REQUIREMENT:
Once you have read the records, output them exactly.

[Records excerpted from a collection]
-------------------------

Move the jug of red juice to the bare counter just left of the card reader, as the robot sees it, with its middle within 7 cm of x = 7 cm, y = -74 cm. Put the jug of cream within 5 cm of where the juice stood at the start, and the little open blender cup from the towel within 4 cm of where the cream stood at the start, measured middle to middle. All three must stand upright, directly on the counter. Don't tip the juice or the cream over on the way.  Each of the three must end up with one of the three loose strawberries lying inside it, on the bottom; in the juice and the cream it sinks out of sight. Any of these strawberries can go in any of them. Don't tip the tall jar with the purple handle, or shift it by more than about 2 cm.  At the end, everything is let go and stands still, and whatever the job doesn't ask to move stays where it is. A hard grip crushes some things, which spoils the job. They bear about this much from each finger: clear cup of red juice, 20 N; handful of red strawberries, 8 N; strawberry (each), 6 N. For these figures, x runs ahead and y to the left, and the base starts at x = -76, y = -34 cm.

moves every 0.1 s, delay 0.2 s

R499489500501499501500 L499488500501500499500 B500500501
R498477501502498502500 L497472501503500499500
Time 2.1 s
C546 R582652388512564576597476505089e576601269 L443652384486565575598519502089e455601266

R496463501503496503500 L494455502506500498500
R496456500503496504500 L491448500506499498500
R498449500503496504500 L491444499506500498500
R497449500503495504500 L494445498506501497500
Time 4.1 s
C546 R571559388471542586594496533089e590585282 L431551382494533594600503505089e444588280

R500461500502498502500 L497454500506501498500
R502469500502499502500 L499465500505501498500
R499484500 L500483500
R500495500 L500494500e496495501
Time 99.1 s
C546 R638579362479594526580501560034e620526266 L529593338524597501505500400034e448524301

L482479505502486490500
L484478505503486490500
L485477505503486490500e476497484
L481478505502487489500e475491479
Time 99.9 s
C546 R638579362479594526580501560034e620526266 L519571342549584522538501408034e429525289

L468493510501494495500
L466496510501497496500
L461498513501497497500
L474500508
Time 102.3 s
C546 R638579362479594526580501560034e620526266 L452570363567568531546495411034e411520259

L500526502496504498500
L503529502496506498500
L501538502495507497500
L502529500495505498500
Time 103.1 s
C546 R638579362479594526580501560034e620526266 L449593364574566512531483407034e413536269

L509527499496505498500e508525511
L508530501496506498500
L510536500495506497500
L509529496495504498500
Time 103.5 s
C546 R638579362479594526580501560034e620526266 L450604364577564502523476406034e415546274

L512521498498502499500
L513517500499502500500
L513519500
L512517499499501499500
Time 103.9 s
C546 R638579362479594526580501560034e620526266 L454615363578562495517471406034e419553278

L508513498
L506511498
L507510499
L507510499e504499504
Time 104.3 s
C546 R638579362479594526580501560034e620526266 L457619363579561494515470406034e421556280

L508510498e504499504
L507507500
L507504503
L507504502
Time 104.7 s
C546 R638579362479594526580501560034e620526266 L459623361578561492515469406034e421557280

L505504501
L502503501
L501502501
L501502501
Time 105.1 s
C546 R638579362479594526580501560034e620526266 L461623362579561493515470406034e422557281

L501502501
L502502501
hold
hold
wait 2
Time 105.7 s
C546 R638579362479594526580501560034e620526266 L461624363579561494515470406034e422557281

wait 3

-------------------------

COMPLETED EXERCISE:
Move the jug of red juice to the bare counter just left of the card reader, as the robot sees it, with its middle within 7 cm of x = 7 cm, y = -74 cm. Put the jug of cream within 5 cm of where the juice stood at the start, and the little open blender cup from the towel within 4 cm of where the cream stood at the start, measured middle to middle. All three must stand upright, directly on the counter. Don't tip the juice or the cream over on the way.  Each of the three must end up with one of the three loose strawberries lying inside it, on the bottom; in the juice and the cream it sinks out of sight. Any of these strawberries can go in any of them. Don't tip the tall jar with the purple handle, or shift it by more than about 2 cm.  At the end, everything is let go and stands still, and whatever the job doesn't ask to move stays where it is. A hard grip crushes some things, which spoils the job. They bear about this much from each finger: clear cup of red juice, 20 N; handful of red strawberries, 8 N; strawberry (each), 6 N. For these figures, x runs ahead and y to the left, and the base starts at x = -76, y = -34 cm.

moves every 0.1 s, delay 0.2 s

R499489500501499501500 L499488500501500499500 B500500501
R498477501502498502500 L497472501503500499500
Time 2.1 s
C546 R582652388512564576597476505089e576601269 L443652384486565575598519502089e455601266

R496463501503496503500 L494455502506500498500
R496456500503496504500 L491448500506499498500
R498449500503496504500 L491444499506500498500
R497449500503495504500 L494445498506501497500
Time 4.1 s
C546 R571559388471542586594496533089e590585282 L431551382494533594600503505089e444588280

R500461500502498502500 L497454500506501498500
R502469500502499502500 L499465500505501498500
R499484500 L500483500
R500495500 L500494500e496495501
Time 99.1 s
C546 R638579362479594526580501560034e620526266 L529593338524597501505500400034e448524301

L482479505502486490500
L484478505503486490500
L485477505503486490500e476497484
L481478505502487489500e475491479
Time 99.9 s
C546 R638579362479594526580501560034e620526266 L519571342549584522538501408034e429525289

L468493510501494495500
L466496510501497496500
L461498513501497497500
L474500508
Time 102.3 s
C546 R638579362479594526580501560034e620526266 L452570363567568531546495411034e411520259

L500526502496504498500
L503529502496506498500
L501538502495507497500
L502529500495505498500
Time 103.1 s
C546 R638579362479594526580501560034e620526266 L449593364574566512531483407034e413536269

L509527499496505498500e508525511
L508530501496506498500
L510536500495506497500
L509529496495504498500
Time 103.5 s
C546 R638579362479594526580501560034e620526266 L450604364577564502523476406034e415546274

L512521498498502499500
L513517500499502500500
L513519500
L512517499499501499500
Time 103.9 s
C546 R638579362479594526580501560034e620526266 L454615363578562495517471406034e419553278

L508513498
L506511498
L507510499
L507510499e504499504
Time 104.3 s
C546 R638579362479594526580501560034e620526266 L457619363579561494515470406034e421556280

L508510498e504499504
L507507500
L507504503
L507504502
Time 104.7 s
C546 R638579362479594526580501560034e620526266 L459623361578561492515469406034e421557280

L505504501
L502503501
L501502501
L501502501
Time 105.1 s
C546 R638579362479594526580501560034e620526266 L461623362579561493515470406034e422557281

L501502501
L502502501
hold
hold
wait 2
Time 105.7 s
C546 R638579362479594526580501560034e620526266 L461624363579561494515470406034e422557281

wait 3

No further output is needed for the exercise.